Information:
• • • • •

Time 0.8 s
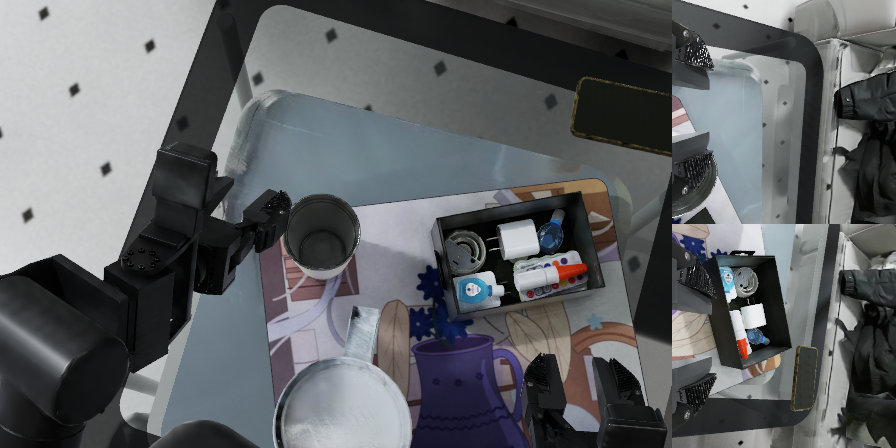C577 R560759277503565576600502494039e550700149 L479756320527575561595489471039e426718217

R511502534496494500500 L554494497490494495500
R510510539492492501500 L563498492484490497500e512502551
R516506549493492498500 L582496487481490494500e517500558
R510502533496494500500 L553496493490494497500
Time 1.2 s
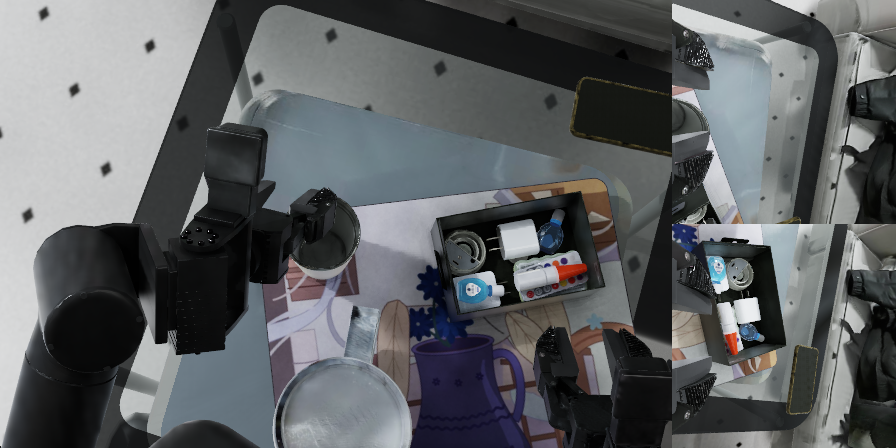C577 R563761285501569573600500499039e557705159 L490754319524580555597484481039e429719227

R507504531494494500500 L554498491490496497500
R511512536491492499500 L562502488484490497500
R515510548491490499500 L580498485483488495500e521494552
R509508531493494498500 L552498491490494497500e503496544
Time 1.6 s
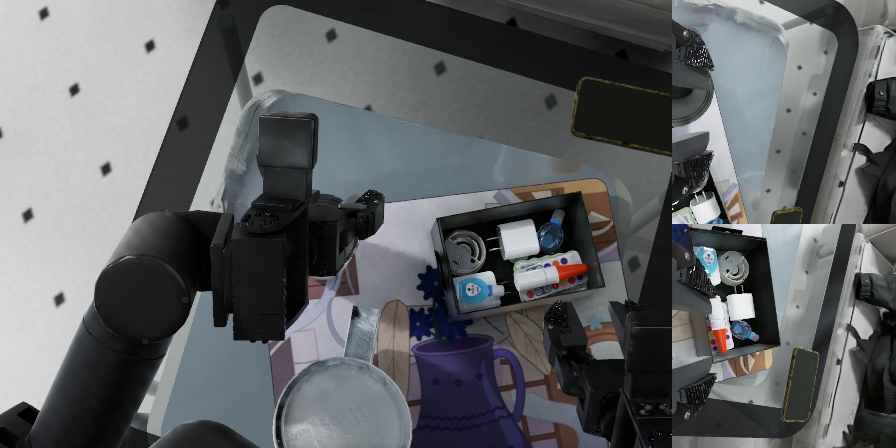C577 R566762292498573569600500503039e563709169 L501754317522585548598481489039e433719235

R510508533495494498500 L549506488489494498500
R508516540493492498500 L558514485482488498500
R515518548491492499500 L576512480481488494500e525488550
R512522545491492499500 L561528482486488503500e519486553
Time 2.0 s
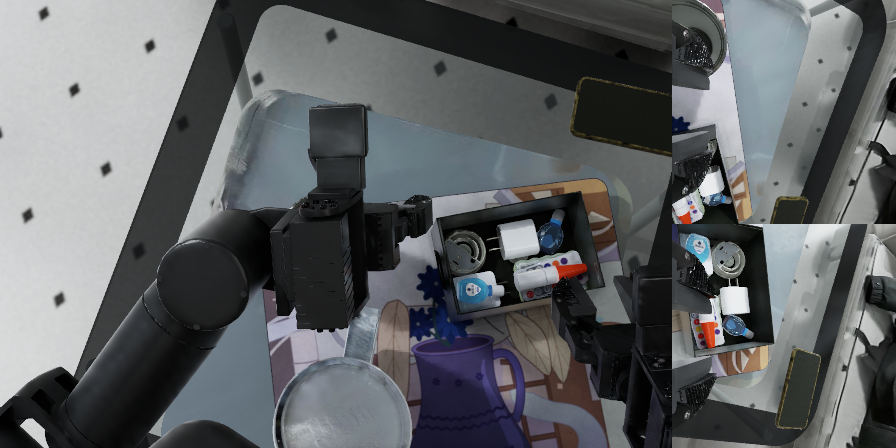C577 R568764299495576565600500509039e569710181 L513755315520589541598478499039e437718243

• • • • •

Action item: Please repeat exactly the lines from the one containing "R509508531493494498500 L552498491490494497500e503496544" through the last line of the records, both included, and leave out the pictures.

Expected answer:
R509508531493494498500 L552498491490494497500e503496544
Time 1.6 s
C577 R566762292498573569600500503039e563709169 L501754317522585548598481489039e433719235

R510508533495494498500 L549506488489494498500
R508516540493492498500 L558514485482488498500
R515518548491492499500 L576512480481488494500e525488550
R512522545491492499500 L561528482486488503500e519486553
Time 2.0 s
C577 R568764299495576565600500509039e569710181 L513755315520589541598478499039e437718243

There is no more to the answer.